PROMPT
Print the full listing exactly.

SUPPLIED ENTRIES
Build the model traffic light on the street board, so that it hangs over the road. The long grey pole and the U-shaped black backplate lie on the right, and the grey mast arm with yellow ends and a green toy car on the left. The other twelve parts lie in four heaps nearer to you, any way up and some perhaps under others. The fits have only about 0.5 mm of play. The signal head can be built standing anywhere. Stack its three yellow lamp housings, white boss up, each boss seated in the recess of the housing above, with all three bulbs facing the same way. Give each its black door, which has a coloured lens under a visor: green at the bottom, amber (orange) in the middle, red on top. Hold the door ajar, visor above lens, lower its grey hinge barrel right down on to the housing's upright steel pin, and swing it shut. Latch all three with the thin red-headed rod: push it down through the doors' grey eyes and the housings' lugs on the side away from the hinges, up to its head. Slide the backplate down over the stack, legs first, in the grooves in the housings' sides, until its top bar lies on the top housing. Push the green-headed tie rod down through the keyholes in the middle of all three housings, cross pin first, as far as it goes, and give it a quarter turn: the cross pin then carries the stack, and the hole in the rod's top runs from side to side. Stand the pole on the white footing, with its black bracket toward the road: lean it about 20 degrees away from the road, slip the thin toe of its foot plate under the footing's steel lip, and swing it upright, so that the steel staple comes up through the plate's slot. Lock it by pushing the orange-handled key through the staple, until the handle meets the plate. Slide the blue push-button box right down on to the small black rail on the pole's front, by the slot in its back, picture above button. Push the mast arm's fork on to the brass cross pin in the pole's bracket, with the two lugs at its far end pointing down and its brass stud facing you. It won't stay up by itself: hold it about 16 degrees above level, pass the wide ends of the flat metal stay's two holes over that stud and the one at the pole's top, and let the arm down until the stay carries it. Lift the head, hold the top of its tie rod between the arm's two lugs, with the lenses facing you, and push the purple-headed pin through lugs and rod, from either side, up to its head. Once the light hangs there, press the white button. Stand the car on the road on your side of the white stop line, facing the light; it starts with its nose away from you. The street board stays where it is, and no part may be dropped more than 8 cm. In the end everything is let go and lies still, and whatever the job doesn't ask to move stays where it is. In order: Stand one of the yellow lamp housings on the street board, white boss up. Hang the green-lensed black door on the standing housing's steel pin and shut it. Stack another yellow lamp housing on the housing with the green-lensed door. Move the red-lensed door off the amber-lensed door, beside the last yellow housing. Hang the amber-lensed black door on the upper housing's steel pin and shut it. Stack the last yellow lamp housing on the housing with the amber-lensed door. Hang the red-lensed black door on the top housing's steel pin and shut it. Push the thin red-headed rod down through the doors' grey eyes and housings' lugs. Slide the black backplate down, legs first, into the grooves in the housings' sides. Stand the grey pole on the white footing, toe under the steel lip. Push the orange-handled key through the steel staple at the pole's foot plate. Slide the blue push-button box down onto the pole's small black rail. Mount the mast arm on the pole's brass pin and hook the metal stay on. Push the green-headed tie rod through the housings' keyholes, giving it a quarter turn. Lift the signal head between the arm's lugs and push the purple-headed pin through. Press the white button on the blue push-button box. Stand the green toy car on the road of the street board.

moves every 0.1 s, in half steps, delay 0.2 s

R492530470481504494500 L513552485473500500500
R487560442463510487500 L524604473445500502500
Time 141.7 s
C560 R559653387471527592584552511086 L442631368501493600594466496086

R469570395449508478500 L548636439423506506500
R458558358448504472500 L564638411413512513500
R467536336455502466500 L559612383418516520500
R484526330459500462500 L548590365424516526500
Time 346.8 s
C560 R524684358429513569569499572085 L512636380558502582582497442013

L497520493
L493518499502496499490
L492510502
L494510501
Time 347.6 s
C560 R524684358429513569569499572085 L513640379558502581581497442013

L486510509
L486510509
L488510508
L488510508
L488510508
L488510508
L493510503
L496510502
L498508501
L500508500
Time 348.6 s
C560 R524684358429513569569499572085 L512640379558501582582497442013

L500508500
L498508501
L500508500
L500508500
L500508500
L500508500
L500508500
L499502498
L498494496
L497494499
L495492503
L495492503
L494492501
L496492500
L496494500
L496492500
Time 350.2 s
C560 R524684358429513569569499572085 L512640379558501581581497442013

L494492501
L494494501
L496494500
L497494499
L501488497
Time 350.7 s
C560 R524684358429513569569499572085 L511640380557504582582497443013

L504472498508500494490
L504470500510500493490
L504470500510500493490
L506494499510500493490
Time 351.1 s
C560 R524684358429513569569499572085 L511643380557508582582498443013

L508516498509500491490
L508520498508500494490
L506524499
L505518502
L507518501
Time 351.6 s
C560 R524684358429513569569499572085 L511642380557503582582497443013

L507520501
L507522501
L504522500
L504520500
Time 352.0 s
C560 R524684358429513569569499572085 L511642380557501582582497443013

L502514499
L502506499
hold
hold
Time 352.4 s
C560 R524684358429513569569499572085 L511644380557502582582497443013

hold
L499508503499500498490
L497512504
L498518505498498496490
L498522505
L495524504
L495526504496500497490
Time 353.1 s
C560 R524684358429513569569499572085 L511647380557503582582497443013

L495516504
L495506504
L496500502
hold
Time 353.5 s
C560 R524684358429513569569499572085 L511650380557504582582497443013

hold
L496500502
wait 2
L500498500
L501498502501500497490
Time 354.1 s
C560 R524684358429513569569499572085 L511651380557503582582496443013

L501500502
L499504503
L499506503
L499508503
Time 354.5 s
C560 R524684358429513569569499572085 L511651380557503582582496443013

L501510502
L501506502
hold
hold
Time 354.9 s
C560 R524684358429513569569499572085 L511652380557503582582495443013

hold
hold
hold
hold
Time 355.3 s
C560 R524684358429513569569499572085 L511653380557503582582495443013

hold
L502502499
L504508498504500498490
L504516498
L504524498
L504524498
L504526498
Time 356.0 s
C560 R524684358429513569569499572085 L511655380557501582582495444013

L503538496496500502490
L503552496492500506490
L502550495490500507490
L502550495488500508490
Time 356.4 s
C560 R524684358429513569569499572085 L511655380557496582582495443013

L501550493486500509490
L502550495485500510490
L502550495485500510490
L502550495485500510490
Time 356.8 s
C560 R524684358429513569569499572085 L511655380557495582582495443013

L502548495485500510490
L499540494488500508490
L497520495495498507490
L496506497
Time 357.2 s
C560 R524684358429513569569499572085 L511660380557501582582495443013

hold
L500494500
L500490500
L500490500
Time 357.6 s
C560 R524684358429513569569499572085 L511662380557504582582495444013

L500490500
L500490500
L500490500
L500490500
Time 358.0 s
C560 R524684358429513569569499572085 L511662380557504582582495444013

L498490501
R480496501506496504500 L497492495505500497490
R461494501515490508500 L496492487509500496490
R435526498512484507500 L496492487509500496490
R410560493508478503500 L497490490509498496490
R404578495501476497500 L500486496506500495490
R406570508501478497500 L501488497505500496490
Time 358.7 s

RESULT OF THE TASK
Build the model traffic light on the street board, so that it hangs over the road. The long grey pole and the U-shaped black backplate lie on the right, and the grey mast arm with yellow ends and a green toy car on the left. The other twelve parts lie in four heaps nearer to you, any way up and some perhaps under others. The fits have only about 0.5 mm of play. The signal head can be built standing anywhere. Stack its three yellow lamp housings, white boss up, each boss seated in the recess of the housing above, with all three bulbs facing the same way. Give each its black door, which has a coloured lens under a visor: green at the bottom, amber (orange) in the middle, red on top. Hold the door ajar, visor above lens, lower its grey hinge barrel right down on to the housing's upright steel pin, and swing it shut. Latch all three with the thin red-headed rod: push it down through the doors' grey eyes and the housings' lugs on the side away from the hinges, up to its head. Slide the backplate down over the stack, legs first, in the grooves in the housings' sides, until its top bar lies on the top housing. Push the green-headed tie rod down through the keyholes in the middle of all three housings, cross pin first, as far as it goes, and give it a quarter turn: the cross pin then carries the stack, and the hole in the rod's top runs from side to side. Stand the pole on the white footing, with its black bracket toward the road: lean it about 20 degrees away from the road, slip the thin toe of its foot plate under the footing's steel lip, and swing it upright, so that the steel staple comes up through the plate's slot. Lock it by pushing the orange-handled key through the staple, until the handle meets the plate. Slide the blue push-button box right down on to the small black rail on the pole's front, by the slot in its back, picture above button. Push the mast arm's fork on to the brass cross pin in the pole's bracket, with the two lugs at its far end pointing down and its brass stud facing you. It won't stay up by itself: hold it about 16 degrees above level, pass the wide ends of the flat metal stay's two holes over that stud and the one at the pole's top, and let the arm down until the stay carries it. Lift the head, hold the top of its tie rod between the arm's two lugs, with the lenses facing you, and push the purple-headed pin through lugs and rod, from either side, up to its head. Once the light hangs there, press the white button. Stand the car on the road on your side of the white stop line, facing the light; it starts with its nose away from you. The street board stays where it is, and no part may be dropped more than 8 cm. In the end everything is let go and lies still, and whatever the job doesn't ask to move stays where it is. In order: Stand one of the yellow lamp housings on the street board, white boss up. Hang the green-lensed black door on the standing housing's steel pin and shut it. Stack another yellow lamp housing on the housing with the green-lensed door. Move the red-lensed door off the amber-lensed door, beside the last yellow housing. Hang the amber-lensed black door on the upper housing's steel pin and shut it. Stack the last yellow lamp housing on the housing with the amber-lensed door. Hang the red-lensed black door on the top housing's steel pin and shut it. Push the thin red-headed rod down through the doors' grey eyes and housings' lugs. Slide the black backplate down, legs first, into the grooves in the housings' sides. Stand the grey pole on the white footing, toe under the steel lip. Push the orange-handled key through the steel staple at the pole's foot plate. Slide the blue push-button box down onto the pole's small black rail. Mount the mast arm on the pole's brass pin and hook the metal stay on. Push the green-headed tie rod through the housings' keyholes, giving it a quarter turn. Lift the signal head between the arm's lugs and push the purple-headed pin through. Press the white button on the blue push-button box. Stand the green toy car on the road of the street board.

moves every 0.1 s, in half steps, delay 0.2 s

R492530470481504494500 L513552485473500500500
R487560442463510487500 L524604473445500502500
Time 141.7 s
C560 R559653387471527592584552511086 L442631368501493600594466496086

R469570395449508478500 L548636439423506506500
R458558358448504472500 L564638411413512513500
R467536336455502466500 L559612383418516520500
R484526330459500462500 L548590365424516526500
Time 346.8 s
C560 R524684358429513569569499572085 L512636380558502582582497442013

L497520493
L493518499502496499490
L492510502
L494510501
Time 347.6 s
C560 R524684358429513569569499572085 L513640379558502581581497442013

L486510509
L486510509
L488510508
L488510508
L488510508
L488510508
L493510503
L496510502
L498508501
L500508500
Time 348.6 s
C560 R524684358429513569569499572085 L512640379558501582582497442013

L500508500
L498508501
L500508500
L500508500
L500508500
L500508500
L500508500
L499502498
L498494496
L497494499
L495492503
L495492503
L494492501
L496492500
L496494500
L496492500
Time 350.2 s
C560 R524684358429513569569499572085 L512640379558501581581497442013

L494492501
L494494501
L496494500
L497494499
L501488497
Time 350.7 s
C560 R524684358429513569569499572085 L511640380557504582582497443013

L504472498508500494490
L504470500510500493490
L504470500510500493490
L506494499510500493490
Time 351.1 s
C560 R524684358429513569569499572085 L511643380557508582582498443013

L508516498509500491490
L508520498508500494490
L506524499
L505518502
L507518501
Time 351.6 s
C560 R524684358429513569569499572085 L511642380557503582582497443013

L507520501
L507522501
L504522500
L504520500
Time 352.0 s
C560 R524684358429513569569499572085 L511642380557501582582497443013

L502514499
L502506499
hold
hold
Time 352.4 s
C560 R524684358429513569569499572085 L511644380557502582582497443013

hold
L499508503499500498490
L497512504
L498518505498498496490
L498522505
L495524504
L495526504496500497490
Time 353.1 s
C560 R524684358429513569569499572085 L511647380557503582582497443013

L495516504
L495506504
L496500502
hold
Time 353.5 s
C560 R524684358429513569569499572085 L511650380557504582582497443013

hold
L496500502
wait 2
L500498500
L501498502501500497490
Time 354.1 s
C560 R524684358429513569569499572085 L511651380557503582582496443013

L501500502
L499504503
L499506503
L499508503
Time 354.5 s
C560 R524684358429513569569499572085 L511651380557503582582496443013

L501510502
L501506502
hold
hold
Time 354.9 s
C560 R524684358429513569569499572085 L511652380557503582582495443013

hold
hold
hold
hold
Time 355.3 s
C560 R524684358429513569569499572085 L511653380557503582582495443013

hold
L502502499
L504508498504500498490
L504516498
L504524498
L504524498
L504526498
Time 356.0 s
C560 R524684358429513569569499572085 L511655380557501582582495444013

L503538496496500502490
L503552496492500506490
L502550495490500507490
L502550495488500508490
Time 356.4 s
C560 R524684358429513569569499572085 L511655380557496582582495443013

L501550493486500509490
L502550495485500510490
L502550495485500510490
L502550495485500510490
Time 356.8 s
C560 R524684358429513569569499572085 L511655380557495582582495443013

L502548495485500510490
L499540494488500508490
L497520495495498507490
L496506497
Time 357.2 s
C560 R524684358429513569569499572085 L511660380557501582582495443013

hold
L500494500
L500490500
L500490500
Time 357.6 s
C560 R524684358429513569569499572085 L511662380557504582582495444013

L500490500
L500490500
L500490500
L500490500
Time 358.0 s
C560 R524684358429513569569499572085 L511662380557504582582495444013

L498490501
R480496501506496504500 L497492495505500497490
R461494501515490508500 L496492487509500496490
R435526498512484507500 L496492487509500496490
R410560493508478503500 L497490490509498496490
R404578495501476497500 L500486496506500495490
R406570508501478497500 L501488497505500496490
Time 358.7 s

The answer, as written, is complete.